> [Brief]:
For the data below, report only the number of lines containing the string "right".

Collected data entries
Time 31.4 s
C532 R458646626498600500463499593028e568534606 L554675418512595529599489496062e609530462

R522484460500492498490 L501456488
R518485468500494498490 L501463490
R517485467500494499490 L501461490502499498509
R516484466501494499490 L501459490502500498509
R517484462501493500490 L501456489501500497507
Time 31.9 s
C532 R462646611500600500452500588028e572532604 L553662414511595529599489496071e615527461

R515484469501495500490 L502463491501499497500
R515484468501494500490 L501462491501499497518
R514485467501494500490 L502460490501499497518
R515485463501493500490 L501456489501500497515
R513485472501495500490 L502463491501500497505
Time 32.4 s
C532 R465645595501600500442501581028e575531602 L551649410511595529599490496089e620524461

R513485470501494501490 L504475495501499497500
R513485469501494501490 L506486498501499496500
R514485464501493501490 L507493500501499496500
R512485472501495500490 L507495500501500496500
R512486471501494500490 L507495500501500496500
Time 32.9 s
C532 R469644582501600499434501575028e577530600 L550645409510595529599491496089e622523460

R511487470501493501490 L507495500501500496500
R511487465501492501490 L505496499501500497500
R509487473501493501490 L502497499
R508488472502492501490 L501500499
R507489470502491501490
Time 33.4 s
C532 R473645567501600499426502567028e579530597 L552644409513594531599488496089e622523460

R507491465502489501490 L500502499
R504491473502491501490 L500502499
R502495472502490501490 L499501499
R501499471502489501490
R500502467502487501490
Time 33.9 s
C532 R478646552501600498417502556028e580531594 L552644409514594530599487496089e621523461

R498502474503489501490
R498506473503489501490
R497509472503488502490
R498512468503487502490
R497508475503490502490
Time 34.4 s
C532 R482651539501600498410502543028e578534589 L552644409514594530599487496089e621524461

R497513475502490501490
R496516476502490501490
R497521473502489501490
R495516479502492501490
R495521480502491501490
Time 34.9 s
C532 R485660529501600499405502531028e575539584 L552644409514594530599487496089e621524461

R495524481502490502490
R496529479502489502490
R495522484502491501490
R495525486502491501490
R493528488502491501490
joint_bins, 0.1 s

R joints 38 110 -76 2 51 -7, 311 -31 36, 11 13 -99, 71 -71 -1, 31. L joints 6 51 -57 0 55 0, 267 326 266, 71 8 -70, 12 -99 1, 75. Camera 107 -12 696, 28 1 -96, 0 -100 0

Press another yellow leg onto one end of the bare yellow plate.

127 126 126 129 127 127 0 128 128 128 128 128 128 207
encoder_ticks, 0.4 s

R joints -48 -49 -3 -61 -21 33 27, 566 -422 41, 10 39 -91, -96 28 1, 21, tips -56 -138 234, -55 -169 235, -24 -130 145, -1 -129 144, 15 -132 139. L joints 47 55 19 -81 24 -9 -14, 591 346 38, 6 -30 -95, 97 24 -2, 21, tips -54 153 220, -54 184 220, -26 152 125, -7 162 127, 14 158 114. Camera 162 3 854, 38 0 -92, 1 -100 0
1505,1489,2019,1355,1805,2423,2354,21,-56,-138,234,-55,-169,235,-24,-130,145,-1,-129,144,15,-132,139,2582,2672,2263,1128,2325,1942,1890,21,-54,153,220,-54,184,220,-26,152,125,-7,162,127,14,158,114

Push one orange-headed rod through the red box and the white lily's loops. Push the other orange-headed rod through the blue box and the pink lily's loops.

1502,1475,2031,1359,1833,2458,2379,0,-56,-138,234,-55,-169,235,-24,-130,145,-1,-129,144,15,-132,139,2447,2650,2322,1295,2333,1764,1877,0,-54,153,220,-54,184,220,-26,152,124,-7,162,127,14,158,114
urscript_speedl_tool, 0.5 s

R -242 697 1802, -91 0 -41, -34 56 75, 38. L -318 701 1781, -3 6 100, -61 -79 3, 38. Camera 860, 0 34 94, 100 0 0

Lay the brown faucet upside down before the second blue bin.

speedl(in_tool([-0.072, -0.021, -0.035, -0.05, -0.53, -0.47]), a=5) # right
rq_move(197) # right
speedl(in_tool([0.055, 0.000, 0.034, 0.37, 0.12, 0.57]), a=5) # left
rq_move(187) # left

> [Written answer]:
2